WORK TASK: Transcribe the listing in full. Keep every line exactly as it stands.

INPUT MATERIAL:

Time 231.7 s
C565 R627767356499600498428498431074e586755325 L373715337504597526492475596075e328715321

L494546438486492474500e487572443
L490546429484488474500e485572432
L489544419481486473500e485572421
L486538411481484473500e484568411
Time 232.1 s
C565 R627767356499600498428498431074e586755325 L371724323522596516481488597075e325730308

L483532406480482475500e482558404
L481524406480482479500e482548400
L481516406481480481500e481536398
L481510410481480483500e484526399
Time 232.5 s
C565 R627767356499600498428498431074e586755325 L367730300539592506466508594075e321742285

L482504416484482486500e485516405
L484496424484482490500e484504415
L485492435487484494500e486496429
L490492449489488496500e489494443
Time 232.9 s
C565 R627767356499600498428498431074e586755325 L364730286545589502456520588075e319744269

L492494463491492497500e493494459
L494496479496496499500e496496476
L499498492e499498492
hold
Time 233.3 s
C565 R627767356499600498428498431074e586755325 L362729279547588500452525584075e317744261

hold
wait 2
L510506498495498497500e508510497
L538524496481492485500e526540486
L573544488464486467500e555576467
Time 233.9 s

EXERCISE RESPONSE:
Time 231.7 s
C565 R627767356499600498428498431074e586755325 L373715337504597526492475596075e328715321

L494546438486492474500e487572443
L490546429484488474500e485572432
L489544419481486473500e485572421
L486538411481484473500e484568411
Time 232.1 s
C565 R627767356499600498428498431074e586755325 L371724323522596516481488597075e325730308

L483532406480482475500e482558404
L481524406480482479500e482548400
L481516406481480481500e481536398
L481510410481480483500e484526399
Time 232.5 s
C565 R627767356499600498428498431074e586755325 L367730300539592506466508594075e321742285

L482504416484482486500e485516405
L484496424484482490500e484504415
L485492435487484494500e486496429
L490492449489488496500e489494443
Time 232.9 s
C565 R627767356499600498428498431074e586755325 L364730286545589502456520588075e319744269

L492494463491492497500e493494459
L494496479496496499500e496496476
L499498492e499498492
hold
Time 233.3 s
C565 R627767356499600498428498431074e586755325 L362729279547588500452525584075e317744261

hold
wait 2
L510506498495498497500e508510497
L538524496481492485500e526540486
L573544488464486467500e555576467
Time 233.9 s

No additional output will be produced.